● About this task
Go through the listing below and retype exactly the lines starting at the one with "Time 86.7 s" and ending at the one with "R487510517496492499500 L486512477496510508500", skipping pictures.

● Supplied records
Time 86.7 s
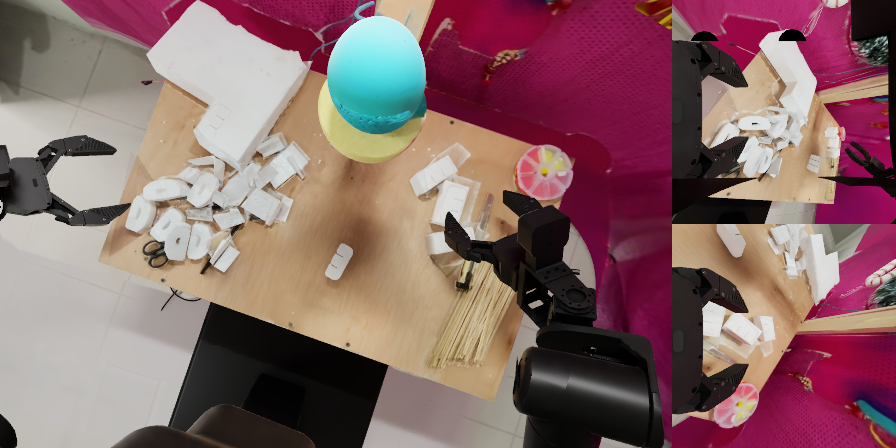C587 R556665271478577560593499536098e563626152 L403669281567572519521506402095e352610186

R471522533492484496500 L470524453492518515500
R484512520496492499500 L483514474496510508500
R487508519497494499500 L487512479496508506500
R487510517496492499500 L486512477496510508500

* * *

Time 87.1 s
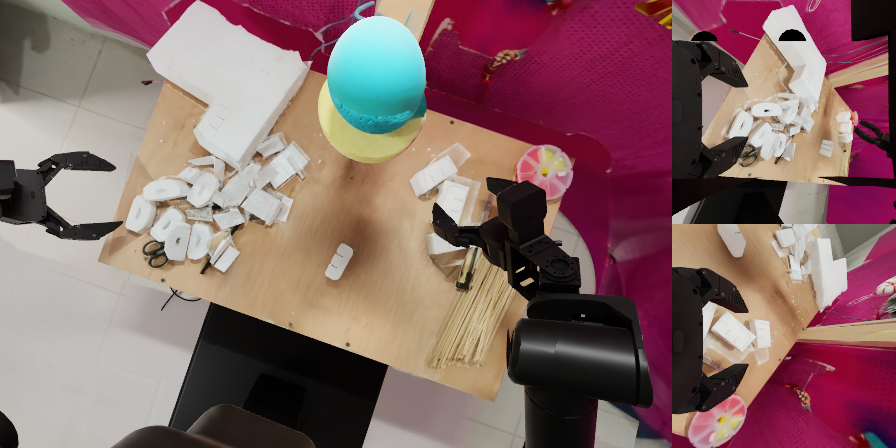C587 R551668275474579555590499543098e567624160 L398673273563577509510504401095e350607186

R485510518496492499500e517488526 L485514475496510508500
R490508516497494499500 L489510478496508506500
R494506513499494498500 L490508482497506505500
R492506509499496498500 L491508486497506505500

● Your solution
Time 86.7 s
C587 R556665271478577560593499536098e563626152 L403669281567572519521506402095e352610186

R471522533492484496500 L470524453492518515500
R484512520496492499500 L483514474496510508500
R487508519497494499500 L487512479496508506500
R487510517496492499500 L486512477496510508500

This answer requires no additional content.